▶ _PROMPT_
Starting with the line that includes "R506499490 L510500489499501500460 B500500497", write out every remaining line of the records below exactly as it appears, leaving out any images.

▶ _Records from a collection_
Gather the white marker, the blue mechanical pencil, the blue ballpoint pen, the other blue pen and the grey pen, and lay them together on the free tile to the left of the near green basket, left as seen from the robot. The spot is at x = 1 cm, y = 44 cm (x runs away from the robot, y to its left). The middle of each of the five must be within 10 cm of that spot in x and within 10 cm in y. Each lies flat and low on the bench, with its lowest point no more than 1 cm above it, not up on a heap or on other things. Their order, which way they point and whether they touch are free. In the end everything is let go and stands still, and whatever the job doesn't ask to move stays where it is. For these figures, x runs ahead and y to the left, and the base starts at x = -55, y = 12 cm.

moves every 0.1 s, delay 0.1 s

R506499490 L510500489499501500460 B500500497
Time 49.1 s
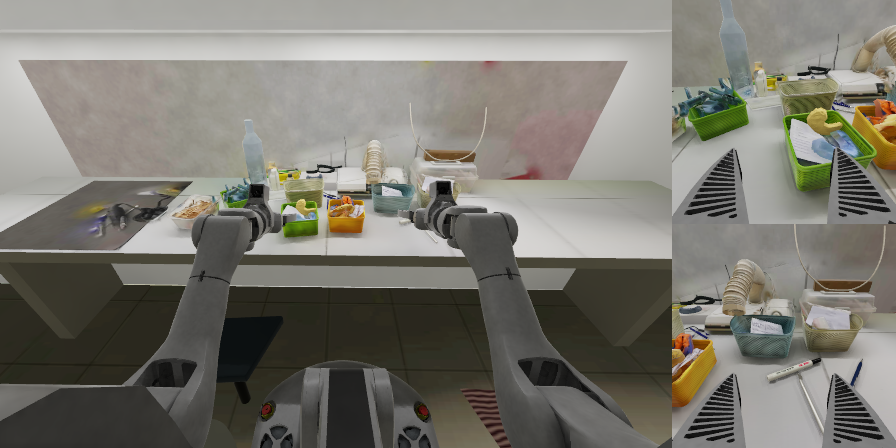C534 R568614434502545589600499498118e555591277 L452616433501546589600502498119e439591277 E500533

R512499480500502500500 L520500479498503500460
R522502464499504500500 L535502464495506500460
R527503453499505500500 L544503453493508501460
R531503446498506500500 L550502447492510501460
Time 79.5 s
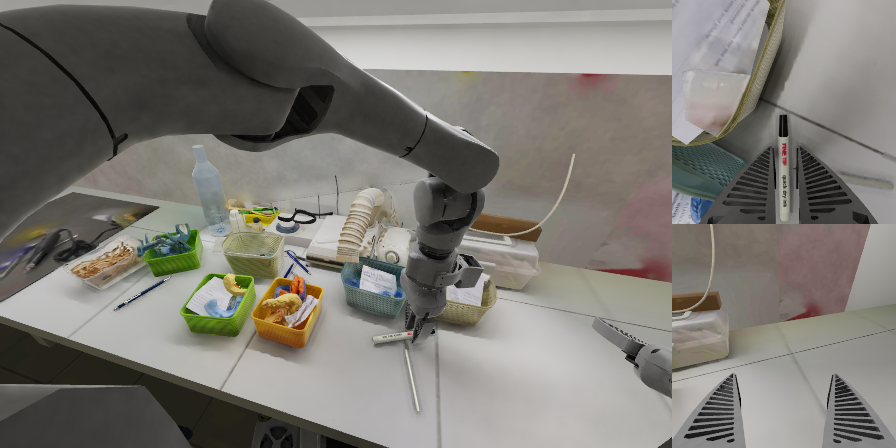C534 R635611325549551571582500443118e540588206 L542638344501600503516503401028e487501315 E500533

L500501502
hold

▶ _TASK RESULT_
R506499490 L510500489499501500460 B500500497
Time 49.1 s
C534 R568614434502545589600499498118e555591277 L452616433501546589600502498119e439591277 E500533

R512499480500502500500 L520500479498503500460
R522502464499504500500 L535502464495506500460
R527503453499505500500 L544503453493508501460
R531503446498506500500 L550502447492510501460
Time 79.5 s
C534 R635611325549551571582500443118e540588206 L542638344501600503516503401028e487501315 E500533

L500501502
hold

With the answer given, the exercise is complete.